As the surveillance technology at the disposal of state and federal law enforcement continues to evolve in both sophistication and availability, inevitably there is going to be friction between the use of this technology and constitutional limitations. This tension is already being played out in trial courts across the country. It is an unfolding story well worth monitoring.
A current example is the on-going prosecution of an alleged bank robber named Christian Paetsch in federal court in Colorado, as related in an article in The New York Times, dated November 20, 2012.
It is the government’s allegation that on June 2, 2012, Mr. Paetsch (a former music teacher, much less) walked into a Wells Fargo bank in Aurora, Colorado, produced a firearm and ordered everyone to lie on the floor. He is then said to have absconded with $26,000. No one was hurt.
Yet, unbeknownst to Mr. Paetsch, someone at Wells Fargo possessed both the nerve and the foresight to secret a GPS device in the bag containing the money. So, as Mr. Paetsch fled, he was also simultaneously and unwittingly emitting a satellite trail that virtually guaranteed his eventual apprehension.
But the local police had their own problem: they had only a sketchy description of what Mr. Paetsch and his car looked like and did not have the technology to pinpoint exactly what car held the money and the GPS. They apparently had a general geographic read, but no more than that.
Apparently, the Colorado FBI possessed an equipment inventory that included a hand-held device that would have enabled them to quickly determine exactly which car contained the GPS device. But the FBI was not in Aurora that day and it would be an hour or so before they arrived at the crime scene.
So the local police had a tough choice: blockade the critical highway checkpoint and search everyone or run the risk that the bank robber and money might elude them—at least, for the time being. They chose option No. 1 and this choice is now the subject of suppression litigation by Mr. Paetsch’s federal public defender.

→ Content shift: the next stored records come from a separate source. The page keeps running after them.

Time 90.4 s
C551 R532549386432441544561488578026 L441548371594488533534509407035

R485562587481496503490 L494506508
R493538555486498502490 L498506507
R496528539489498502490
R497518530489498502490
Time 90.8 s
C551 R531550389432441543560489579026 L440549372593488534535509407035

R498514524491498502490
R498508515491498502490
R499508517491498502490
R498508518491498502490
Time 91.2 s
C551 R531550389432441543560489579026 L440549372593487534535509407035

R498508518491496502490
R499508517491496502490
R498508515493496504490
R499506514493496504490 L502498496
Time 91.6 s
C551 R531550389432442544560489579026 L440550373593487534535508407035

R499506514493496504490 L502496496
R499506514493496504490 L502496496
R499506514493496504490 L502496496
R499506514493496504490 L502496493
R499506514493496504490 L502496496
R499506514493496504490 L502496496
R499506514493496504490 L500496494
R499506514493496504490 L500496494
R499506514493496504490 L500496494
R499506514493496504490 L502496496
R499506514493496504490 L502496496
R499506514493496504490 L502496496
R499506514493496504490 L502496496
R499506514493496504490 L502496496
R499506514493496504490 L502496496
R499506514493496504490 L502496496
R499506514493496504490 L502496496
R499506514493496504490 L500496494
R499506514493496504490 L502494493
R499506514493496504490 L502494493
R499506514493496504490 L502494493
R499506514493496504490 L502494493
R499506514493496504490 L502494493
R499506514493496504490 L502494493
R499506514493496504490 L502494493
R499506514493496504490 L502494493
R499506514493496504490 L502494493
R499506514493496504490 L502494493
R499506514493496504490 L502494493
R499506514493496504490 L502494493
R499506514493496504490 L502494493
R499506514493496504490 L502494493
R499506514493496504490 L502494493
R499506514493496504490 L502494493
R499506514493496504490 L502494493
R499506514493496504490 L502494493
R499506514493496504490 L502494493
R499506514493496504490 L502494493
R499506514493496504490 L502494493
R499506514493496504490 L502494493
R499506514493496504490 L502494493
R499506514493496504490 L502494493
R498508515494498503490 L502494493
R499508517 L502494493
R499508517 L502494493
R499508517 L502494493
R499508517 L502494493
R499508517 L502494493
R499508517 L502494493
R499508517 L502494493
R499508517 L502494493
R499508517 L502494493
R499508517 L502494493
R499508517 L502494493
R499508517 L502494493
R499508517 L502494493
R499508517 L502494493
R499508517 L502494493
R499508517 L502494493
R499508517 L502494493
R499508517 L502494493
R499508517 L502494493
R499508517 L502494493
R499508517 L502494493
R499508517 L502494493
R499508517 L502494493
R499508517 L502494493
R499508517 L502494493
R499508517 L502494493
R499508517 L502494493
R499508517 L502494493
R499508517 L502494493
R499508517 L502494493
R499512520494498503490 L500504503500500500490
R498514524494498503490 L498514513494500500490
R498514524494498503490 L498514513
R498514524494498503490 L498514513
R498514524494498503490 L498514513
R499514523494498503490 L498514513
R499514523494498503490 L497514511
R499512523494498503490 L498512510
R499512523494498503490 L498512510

One is always a bit squeamish to second-guess decisions made by law enforcement officers attempting to apprehend an armed and dangerous felon. However, even with this salutary goal in mind, it seems that the Aurora police may have acted harshly. Blocking the critical intersection that led to the bank for two hours, the police trained their weapons on every car that approached. Every driver was ordered out of their car and instructed to keep their hands raised; several were handcuffed. Among the innocent citizens detained were a four-year-old girl and a mother, who was handcuffed in front of her son.
Eventually, the police reached the car containing Mr. Paetsch, and recovered the money and two loaded firearms. Now facing trial for this episode, Mr. Paetsch made a motion to exclude the evidence seized from the car on the ground that the roadblock was an unconstitutional violation of the Fourth Amendment.
The federal district court has ruled that the evidence is admissible and that the detention of the other motorists was justifiable. While the trial judge, William J. Martinez, admitted the evidence, he also made it clear that he found some aspects the police’s tactics troubling. Mr. Paetsch plans an appeal.
These types of cases will only multiply as time goes on. Existing technology now permits the police in some instances to track and even apprehend criminals in “real time”, often minutes after the offending conduct occurs. What the future holds for this technology can only be guessed at, but it is only natural that it will increase in its capability and dissemination. It remains to be seen how truly reliable this technology is and how wide a net the authorities can cast while in electronic hot pursuit before they bump up against the Constitution.